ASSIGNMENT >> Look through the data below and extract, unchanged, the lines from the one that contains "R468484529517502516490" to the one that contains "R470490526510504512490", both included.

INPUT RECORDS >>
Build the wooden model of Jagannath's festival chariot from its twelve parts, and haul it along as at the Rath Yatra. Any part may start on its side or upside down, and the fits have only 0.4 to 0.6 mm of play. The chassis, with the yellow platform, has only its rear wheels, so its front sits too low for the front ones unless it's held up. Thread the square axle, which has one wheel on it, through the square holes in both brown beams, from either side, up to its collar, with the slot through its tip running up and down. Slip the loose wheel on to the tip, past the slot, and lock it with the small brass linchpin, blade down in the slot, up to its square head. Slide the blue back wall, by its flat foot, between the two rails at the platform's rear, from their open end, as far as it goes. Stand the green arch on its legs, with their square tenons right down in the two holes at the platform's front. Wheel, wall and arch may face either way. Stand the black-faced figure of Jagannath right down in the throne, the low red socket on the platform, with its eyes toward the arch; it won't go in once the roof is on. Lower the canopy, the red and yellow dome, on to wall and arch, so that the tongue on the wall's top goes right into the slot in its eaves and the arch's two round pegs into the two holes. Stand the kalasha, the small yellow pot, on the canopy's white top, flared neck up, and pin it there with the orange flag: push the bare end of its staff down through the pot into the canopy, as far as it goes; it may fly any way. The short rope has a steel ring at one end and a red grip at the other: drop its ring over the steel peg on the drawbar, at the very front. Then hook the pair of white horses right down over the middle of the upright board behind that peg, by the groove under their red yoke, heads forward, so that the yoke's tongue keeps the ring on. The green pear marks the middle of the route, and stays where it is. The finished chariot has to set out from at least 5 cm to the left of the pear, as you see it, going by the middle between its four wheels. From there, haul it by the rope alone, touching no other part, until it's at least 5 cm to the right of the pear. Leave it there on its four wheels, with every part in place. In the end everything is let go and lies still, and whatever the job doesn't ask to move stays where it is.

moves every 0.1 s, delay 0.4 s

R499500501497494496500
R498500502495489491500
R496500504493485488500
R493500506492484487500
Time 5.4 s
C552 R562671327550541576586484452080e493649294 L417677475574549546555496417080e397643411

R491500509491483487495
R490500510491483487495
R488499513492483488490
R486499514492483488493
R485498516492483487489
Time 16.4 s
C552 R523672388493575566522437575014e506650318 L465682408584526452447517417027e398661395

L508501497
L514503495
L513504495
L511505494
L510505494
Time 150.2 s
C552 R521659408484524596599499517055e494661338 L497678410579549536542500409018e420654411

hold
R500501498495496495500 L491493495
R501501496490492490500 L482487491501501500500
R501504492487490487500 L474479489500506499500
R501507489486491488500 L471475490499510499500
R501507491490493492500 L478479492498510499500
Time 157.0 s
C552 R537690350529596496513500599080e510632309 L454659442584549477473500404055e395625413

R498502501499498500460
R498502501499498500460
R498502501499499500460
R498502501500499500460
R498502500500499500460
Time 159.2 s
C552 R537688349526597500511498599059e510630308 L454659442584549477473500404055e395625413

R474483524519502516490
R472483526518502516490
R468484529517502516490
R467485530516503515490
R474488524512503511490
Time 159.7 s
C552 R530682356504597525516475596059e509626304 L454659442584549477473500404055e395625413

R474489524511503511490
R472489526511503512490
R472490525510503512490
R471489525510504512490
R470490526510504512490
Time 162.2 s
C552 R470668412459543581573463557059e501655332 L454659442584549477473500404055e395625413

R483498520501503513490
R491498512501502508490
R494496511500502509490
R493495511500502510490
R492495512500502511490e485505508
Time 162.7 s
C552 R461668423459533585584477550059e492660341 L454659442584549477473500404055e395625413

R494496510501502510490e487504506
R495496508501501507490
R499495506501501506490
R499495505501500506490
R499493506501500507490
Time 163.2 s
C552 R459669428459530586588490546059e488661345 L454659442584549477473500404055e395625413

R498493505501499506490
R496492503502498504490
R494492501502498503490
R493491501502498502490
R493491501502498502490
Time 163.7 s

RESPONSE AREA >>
R468484529517502516490
R467485530516503515490
R474488524512503511490
Time 159.7 s
C552 R530682356504597525516475596059e509626304 L454659442584549477473500404055e395625413

R474489524511503511490
R472489526511503512490
R472490525510503512490
R471489525510504512490
R470490526510504512490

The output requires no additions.